In case anyone is interested in any of my past posts, an archive list can be found at the bottom of this page. I'd appreciate any feedback you may have by sending me an e-mail note--jertrav33@aol.com. Thanks for your interest.

Saturday, October 15

Old Timers & Grammatical No-No's

I usually don't like to pass on jokes I get over the Internet, but this one is too good to skip. Thanks, Larry.

Four old retired guys are walking down a street near NC State in Raleigh, North Carolina. They turn a corner and see a sign that says, “Old Timers Bar--ALL drinks 10 cents.” They look at each other and then go in, thinking, This is too good to be true.

The old bartender says in a voice that carries across the room, “Good afternoon–glad you came in. What'll it be, gentlemen?"

There's a fully stocked bar, so each of the men orders a martini. In no time the bartender serves up four iced martinis—shaken, not stirred—and says, "That'll be 10 cents each, please."

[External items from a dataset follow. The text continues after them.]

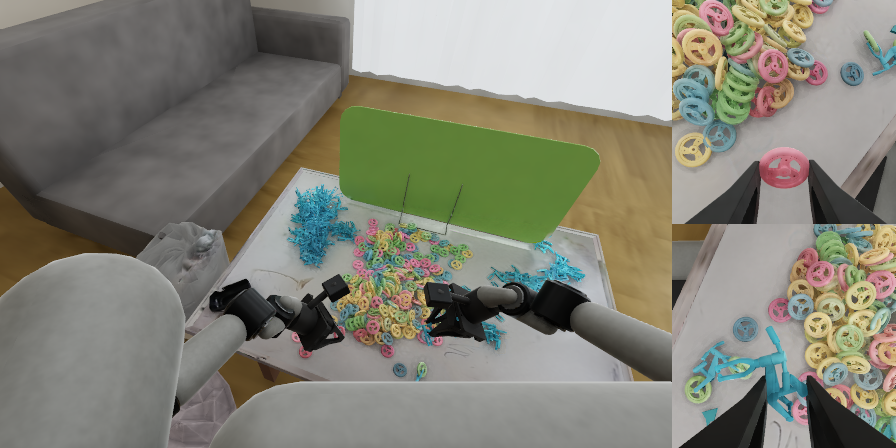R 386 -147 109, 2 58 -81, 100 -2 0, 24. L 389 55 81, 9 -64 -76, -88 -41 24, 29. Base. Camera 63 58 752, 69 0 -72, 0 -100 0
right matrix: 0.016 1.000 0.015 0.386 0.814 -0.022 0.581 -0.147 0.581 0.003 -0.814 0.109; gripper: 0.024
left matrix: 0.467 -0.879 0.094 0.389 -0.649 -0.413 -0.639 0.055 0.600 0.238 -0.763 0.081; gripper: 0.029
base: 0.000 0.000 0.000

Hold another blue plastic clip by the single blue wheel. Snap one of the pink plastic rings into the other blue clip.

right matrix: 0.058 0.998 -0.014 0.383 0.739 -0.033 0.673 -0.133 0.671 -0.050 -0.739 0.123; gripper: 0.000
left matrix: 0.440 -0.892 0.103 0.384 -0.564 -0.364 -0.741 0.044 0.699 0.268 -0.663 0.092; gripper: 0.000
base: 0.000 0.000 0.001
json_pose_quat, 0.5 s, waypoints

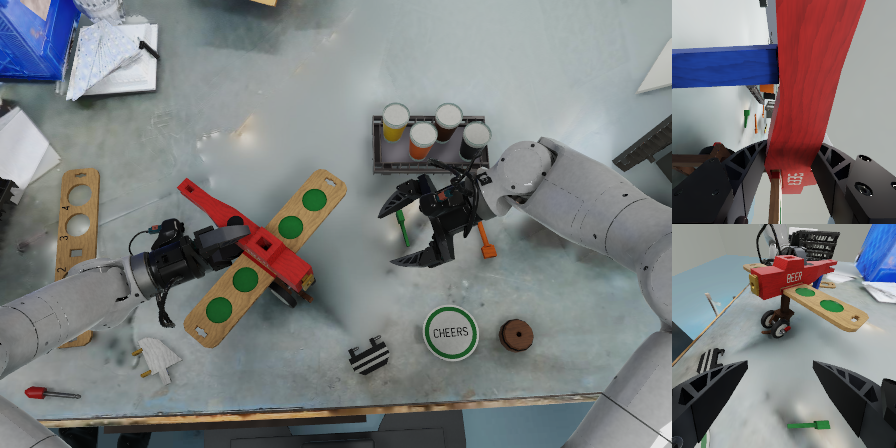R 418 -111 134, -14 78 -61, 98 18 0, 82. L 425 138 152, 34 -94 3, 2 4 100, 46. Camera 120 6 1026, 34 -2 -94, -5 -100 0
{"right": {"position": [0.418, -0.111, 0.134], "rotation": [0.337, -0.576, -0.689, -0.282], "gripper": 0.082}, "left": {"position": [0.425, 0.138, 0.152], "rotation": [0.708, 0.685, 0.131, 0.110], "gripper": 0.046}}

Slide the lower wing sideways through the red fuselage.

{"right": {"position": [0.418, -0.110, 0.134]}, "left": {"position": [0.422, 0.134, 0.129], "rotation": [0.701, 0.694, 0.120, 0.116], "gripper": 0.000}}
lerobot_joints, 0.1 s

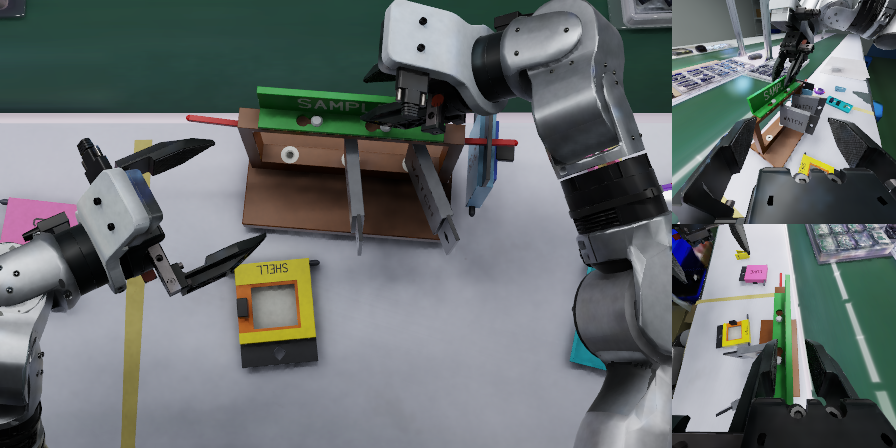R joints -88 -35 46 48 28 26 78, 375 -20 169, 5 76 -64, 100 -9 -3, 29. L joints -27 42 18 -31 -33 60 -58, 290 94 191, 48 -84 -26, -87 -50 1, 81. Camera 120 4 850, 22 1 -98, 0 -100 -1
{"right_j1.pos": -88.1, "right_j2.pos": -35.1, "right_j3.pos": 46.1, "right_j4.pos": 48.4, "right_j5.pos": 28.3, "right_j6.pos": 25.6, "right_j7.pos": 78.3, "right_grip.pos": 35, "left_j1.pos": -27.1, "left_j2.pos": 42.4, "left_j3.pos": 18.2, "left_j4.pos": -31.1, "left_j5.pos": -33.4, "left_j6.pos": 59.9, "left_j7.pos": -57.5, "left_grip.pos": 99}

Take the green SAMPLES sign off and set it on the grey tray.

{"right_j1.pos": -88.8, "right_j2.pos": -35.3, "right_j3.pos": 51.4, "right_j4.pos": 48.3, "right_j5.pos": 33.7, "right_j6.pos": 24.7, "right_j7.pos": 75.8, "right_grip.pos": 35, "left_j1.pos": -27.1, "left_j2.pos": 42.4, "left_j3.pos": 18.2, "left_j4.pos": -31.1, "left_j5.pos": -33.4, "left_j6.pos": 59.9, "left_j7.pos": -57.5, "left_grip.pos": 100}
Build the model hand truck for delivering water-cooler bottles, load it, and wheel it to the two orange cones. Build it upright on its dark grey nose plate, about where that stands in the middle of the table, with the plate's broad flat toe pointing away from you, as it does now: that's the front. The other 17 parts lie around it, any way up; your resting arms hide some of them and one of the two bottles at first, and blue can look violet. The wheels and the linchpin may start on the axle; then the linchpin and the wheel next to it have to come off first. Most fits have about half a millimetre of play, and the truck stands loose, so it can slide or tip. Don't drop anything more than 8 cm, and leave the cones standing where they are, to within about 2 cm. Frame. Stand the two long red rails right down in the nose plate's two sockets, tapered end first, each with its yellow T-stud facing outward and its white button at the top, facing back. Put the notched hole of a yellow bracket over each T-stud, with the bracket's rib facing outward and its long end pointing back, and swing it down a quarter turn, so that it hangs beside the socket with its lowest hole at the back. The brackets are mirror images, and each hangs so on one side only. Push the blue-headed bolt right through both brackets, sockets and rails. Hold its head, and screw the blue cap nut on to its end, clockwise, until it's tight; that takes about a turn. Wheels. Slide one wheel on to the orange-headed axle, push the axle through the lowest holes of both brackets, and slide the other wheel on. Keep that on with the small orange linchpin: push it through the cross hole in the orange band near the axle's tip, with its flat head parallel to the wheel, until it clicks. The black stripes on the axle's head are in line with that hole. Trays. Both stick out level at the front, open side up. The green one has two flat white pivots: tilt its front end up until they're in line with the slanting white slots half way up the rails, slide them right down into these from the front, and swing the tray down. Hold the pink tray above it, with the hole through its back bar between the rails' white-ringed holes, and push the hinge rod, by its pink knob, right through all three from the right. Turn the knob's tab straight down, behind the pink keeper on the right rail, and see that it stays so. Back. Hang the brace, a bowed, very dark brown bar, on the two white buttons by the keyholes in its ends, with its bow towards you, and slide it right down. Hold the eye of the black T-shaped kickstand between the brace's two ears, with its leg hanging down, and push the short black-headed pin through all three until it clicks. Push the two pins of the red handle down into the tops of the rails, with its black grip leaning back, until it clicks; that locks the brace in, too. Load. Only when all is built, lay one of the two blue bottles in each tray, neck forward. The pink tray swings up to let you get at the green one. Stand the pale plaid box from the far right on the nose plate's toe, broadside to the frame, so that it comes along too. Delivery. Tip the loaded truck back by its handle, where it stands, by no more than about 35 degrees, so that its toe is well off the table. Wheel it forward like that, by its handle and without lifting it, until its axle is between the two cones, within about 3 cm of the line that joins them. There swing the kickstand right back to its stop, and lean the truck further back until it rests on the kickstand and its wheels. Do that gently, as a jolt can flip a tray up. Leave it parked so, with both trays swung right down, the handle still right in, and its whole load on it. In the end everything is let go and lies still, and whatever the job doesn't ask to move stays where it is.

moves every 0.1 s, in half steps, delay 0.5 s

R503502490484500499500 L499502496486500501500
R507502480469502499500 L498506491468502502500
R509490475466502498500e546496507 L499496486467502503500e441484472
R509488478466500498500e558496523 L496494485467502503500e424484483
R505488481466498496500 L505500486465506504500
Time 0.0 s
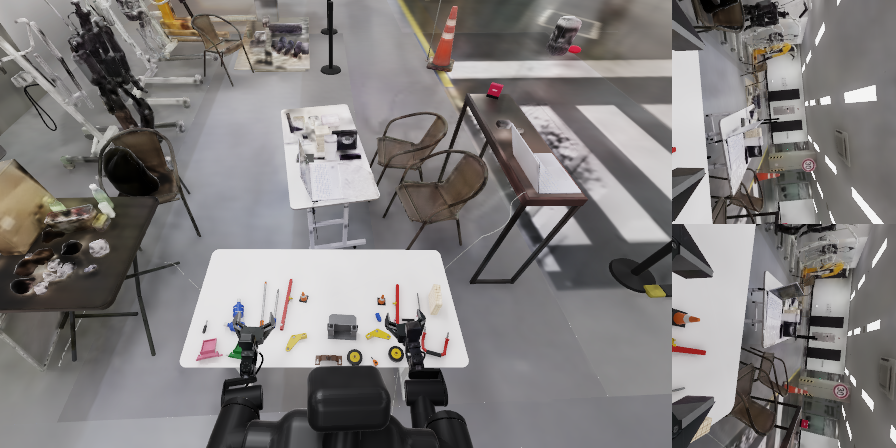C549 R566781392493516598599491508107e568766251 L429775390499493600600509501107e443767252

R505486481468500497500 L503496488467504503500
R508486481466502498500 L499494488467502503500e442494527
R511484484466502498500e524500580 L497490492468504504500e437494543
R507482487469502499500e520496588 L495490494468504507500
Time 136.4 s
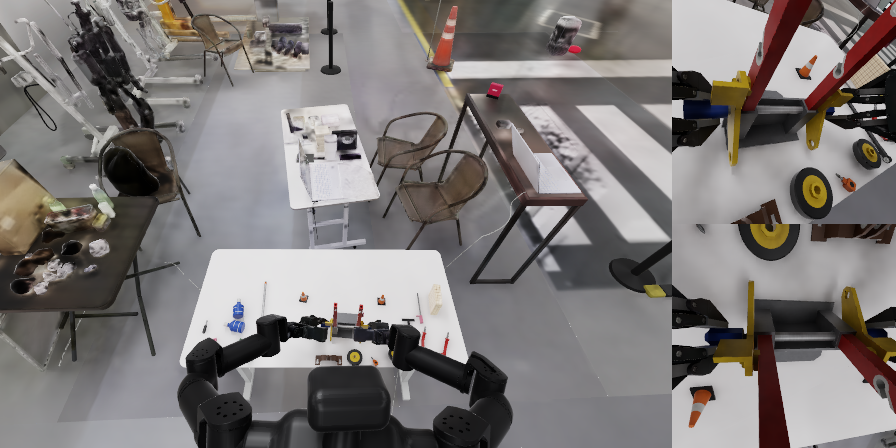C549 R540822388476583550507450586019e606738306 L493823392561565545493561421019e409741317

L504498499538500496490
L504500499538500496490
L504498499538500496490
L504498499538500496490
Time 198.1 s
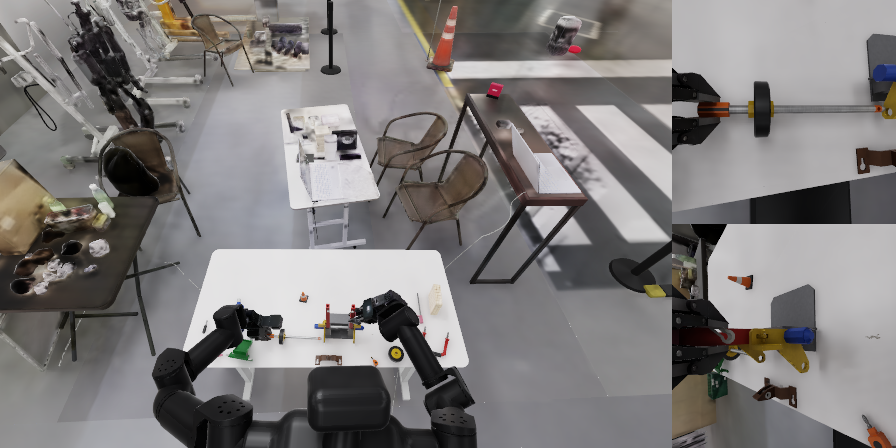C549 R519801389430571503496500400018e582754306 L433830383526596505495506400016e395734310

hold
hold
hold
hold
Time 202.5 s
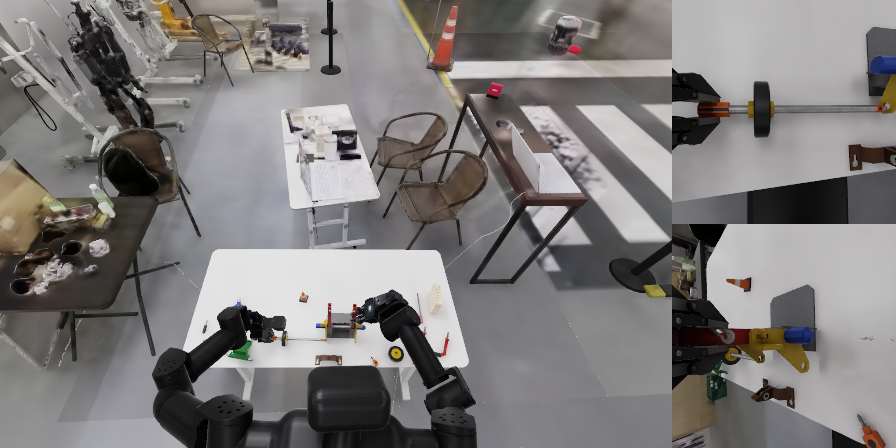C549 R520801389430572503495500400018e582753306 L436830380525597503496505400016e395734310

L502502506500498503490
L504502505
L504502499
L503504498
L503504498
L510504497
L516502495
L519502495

The four guys stare at the bartender for a moment, then at each other. They can't believe their good luck.

They pay the 40 cents, finish their martinis, and order another round. Again, four excellent martinis are produced, with the bartender again saying, "That's 40 cents, please." They pay the 40 cents, but their curiosity gets the better of them. They've each had two martinis and haven't yet even spent a dollar.

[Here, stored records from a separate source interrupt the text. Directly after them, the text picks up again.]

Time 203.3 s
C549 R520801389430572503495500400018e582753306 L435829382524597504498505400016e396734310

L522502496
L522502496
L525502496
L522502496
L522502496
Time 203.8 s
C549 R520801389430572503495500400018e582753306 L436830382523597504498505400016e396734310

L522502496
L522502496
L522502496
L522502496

Finally one of them says, "How can you afford to serve martinis as good as these for a dime apiece?"

"I'm a retired tailor from Charlotte," the bartender says, “and I always wanted to own a bar. Last year I hit the Lottery jackpot for $125 million and decided to open this place. Every drink costs a dime. Wine, liquor, beer—it's all the same."

"Wow! That's some story!" one of the men says.

As the four of them sip at their martinis, they can't help noticing seven other people at the end of the bar who don't have any drinks in front of them and haven't ordered anything the whole time they've been there.

Nodding at the seven at the end of the bar, one of the men asks the bartender, "What's with them?"

The bartender says, "They're retired people from Florida. They're waiting for Happy Hour when drinks are half-price."

How true, how true.

Some more about grammar and grammarians. In the past, stodgy traditional grammarians would warn students about the things they shouldn't do in their writing: never split infinitives, never end a sentence with a preposition, never write as a sentence something that doesn't have at least a subject and verb, and never begin a sentence with "and" or "but." I'm telling you now that that's all a bunch of hooey. To split an infinitive is to insert one or more adverbs between the "to" and the verb. For example, "I told him to never leave the house without a jacket." See, the "never' split the infinitive, and it might be better not to do it unless it's necessary, thus you'd have, "I told him never to leave the house without a jacket." But then there are instances where there's no other place to put the adverb without ambiguity. For example, "Provisions are made to immediately isolate students suspected of carrying contagious diseases." It's either ambiguous or awkward to put "immediately" anywhere else. Another example from a newpaper headline: "Fad Toys Said to Often Bore Children." Again, either ambiguous or awkward. So much for splitting infinitives. Don't do it if you don't have to; do it if you have to.

Then there's the old dictum against ending a sentence with a preposition. Winston Churchill had this to say about it: "This is a form of pedantry up with which I will not put." So, if you must end with a preposition, go ahead. "Now there's a woman who's good to look at." A perfectly acceptable sentence. But to avoid the final "at," you'd have "Now there's a woman who's good at whom to look." Yuck! Suddenly she's ugly. As for never writing a sentence as a sentence without at least a noun and verb, I just did when I said, "A perfectly acceptable sentence." That's acceptable. And as for never beginning a sentence with "and" or "but," I just did. But it's still acceptable.